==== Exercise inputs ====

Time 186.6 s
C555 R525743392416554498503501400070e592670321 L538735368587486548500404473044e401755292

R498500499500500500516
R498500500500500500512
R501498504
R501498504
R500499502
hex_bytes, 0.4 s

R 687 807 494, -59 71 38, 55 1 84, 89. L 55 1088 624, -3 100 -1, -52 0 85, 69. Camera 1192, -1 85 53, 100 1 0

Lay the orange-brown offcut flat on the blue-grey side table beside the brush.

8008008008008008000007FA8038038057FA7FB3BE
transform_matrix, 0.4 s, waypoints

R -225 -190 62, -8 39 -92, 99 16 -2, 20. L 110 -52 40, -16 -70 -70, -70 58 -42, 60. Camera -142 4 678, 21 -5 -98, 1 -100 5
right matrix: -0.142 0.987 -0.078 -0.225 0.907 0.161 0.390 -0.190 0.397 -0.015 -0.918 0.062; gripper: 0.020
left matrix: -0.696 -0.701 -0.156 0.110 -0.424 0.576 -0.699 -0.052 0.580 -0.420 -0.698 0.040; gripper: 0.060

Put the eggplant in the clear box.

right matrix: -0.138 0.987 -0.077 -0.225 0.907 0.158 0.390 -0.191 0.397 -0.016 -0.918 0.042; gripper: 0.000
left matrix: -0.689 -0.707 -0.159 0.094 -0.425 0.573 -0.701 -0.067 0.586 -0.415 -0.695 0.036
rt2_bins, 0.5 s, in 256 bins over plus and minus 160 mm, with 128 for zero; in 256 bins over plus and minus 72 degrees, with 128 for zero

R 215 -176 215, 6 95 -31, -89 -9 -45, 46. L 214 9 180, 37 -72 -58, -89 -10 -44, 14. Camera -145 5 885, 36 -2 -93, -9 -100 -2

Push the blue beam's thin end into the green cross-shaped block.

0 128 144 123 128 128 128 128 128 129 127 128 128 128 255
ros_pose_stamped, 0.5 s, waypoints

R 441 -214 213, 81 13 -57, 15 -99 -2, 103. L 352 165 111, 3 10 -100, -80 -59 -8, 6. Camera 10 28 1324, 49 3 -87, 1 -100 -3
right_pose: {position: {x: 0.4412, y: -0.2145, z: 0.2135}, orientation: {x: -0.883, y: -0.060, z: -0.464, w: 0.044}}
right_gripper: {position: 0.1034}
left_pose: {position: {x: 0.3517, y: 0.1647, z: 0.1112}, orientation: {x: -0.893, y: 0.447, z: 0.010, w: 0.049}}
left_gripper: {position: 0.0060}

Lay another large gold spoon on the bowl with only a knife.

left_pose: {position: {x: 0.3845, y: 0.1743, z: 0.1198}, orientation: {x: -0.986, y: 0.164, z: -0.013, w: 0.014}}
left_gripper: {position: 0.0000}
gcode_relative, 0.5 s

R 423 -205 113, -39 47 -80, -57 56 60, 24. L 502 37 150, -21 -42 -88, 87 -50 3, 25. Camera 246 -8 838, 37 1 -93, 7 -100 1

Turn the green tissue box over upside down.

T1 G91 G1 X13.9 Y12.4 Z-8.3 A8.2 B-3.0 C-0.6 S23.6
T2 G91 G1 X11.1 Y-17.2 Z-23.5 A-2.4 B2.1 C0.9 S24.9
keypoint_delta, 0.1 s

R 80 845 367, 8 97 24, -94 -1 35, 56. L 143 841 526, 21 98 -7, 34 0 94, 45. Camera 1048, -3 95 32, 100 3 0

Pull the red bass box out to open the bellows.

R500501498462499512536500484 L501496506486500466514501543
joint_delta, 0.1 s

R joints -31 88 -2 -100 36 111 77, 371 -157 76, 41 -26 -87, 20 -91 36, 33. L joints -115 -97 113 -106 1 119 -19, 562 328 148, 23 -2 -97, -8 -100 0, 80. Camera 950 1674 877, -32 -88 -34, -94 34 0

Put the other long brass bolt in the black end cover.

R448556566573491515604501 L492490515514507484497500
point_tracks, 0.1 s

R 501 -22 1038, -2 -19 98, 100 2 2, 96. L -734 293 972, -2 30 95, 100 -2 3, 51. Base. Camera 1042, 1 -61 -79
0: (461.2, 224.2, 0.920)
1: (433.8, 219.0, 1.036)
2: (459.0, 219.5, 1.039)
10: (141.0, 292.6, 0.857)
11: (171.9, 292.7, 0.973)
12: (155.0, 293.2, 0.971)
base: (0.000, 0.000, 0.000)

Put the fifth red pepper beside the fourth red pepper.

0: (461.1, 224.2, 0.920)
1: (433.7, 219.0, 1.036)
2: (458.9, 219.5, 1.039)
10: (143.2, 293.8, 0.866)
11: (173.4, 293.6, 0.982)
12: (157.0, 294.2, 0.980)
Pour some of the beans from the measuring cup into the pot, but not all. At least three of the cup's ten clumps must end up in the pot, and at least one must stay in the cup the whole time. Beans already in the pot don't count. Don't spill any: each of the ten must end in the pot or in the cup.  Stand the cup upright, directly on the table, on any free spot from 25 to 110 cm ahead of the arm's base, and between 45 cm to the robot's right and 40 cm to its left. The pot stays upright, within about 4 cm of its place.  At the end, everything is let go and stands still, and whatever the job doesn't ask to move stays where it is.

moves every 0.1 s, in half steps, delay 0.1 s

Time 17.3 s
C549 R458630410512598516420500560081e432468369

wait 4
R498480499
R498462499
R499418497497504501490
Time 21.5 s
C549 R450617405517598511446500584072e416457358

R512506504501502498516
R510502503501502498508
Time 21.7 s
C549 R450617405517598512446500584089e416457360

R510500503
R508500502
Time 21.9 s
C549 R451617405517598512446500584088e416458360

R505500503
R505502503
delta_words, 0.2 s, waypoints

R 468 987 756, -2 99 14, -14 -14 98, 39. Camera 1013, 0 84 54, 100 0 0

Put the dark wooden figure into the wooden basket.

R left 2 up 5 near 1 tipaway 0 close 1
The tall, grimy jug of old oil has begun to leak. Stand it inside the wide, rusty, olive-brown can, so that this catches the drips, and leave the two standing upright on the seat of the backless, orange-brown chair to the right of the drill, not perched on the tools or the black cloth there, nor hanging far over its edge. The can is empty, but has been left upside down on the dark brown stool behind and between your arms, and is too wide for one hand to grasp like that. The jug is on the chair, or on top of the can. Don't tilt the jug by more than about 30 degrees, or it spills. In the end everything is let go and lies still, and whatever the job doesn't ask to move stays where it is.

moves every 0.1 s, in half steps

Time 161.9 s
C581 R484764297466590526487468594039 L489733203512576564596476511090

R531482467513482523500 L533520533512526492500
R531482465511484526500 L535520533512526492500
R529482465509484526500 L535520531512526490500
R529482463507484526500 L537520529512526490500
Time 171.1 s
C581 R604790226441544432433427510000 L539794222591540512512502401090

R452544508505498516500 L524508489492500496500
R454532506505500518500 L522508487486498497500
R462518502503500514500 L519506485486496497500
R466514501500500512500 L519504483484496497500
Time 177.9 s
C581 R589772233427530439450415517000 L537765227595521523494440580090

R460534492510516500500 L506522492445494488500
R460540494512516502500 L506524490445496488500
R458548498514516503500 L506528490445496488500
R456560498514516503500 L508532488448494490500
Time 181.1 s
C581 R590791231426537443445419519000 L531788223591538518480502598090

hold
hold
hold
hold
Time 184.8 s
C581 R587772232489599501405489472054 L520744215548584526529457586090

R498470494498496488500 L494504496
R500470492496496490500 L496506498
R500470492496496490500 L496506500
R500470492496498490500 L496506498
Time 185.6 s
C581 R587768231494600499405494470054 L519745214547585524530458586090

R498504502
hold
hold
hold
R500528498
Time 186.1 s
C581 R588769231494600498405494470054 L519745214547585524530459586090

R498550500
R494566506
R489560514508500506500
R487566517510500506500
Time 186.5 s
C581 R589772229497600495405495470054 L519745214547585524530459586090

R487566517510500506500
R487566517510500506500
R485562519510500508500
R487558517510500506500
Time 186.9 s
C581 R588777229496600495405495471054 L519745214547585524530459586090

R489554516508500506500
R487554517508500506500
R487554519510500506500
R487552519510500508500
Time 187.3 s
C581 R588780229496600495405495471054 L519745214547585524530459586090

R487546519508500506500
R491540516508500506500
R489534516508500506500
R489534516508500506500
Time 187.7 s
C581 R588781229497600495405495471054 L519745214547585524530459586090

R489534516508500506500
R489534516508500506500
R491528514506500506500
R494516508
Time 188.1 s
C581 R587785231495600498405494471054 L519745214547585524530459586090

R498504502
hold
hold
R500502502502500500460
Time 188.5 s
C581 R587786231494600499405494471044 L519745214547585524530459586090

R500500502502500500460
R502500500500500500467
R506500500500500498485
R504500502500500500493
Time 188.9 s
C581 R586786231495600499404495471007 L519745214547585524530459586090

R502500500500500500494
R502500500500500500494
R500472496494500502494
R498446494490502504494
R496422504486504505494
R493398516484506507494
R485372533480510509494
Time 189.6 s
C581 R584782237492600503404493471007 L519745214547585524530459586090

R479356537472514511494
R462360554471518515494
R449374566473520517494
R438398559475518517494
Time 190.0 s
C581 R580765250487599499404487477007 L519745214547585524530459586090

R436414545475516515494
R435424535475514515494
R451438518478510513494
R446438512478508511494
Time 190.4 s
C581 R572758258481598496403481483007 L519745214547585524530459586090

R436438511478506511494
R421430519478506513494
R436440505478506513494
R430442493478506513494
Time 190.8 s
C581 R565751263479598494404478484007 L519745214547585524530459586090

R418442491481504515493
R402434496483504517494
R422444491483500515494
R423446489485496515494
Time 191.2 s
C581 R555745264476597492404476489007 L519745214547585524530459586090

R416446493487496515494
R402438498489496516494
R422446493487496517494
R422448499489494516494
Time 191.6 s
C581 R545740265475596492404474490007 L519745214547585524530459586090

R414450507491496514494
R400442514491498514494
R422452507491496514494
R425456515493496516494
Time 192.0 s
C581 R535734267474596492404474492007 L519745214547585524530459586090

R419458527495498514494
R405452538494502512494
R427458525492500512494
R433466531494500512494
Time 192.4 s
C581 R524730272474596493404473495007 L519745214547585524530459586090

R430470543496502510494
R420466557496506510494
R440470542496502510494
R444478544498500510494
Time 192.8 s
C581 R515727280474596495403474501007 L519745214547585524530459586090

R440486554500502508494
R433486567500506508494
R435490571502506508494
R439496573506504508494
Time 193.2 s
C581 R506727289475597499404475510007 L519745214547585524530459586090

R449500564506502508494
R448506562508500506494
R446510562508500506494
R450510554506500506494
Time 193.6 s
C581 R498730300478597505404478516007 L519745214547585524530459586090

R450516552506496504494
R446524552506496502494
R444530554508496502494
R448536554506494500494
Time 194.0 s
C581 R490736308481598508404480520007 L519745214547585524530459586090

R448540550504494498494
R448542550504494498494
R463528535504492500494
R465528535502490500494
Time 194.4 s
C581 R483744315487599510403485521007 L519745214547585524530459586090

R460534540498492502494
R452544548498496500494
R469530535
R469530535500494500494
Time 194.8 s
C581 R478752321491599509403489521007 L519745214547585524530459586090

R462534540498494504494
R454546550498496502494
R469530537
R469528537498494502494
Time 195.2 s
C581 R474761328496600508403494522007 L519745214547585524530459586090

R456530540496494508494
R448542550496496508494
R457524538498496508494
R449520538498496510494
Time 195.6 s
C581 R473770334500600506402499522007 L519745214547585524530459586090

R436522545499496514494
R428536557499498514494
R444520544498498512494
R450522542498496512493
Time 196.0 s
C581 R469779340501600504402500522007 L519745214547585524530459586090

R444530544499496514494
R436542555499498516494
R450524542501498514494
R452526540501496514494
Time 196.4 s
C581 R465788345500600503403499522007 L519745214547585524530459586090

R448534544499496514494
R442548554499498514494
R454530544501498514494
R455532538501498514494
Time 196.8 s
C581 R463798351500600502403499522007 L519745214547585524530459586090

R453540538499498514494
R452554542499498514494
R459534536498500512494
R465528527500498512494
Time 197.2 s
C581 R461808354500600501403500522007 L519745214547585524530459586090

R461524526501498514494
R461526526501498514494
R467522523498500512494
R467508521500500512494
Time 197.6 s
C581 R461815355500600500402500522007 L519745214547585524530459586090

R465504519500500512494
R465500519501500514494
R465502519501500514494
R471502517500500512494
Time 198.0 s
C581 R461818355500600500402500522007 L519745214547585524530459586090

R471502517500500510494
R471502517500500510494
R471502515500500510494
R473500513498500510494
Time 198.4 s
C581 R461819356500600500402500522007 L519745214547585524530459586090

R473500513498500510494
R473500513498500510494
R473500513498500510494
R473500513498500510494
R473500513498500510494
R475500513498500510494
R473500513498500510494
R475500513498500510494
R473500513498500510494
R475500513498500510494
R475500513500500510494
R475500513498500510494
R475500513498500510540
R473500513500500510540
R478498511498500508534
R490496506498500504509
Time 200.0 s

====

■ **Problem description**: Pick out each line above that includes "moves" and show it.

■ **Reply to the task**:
moves every 0.1 s, in half steps, delay 0.1 s
moves every 0.1 s, in half steps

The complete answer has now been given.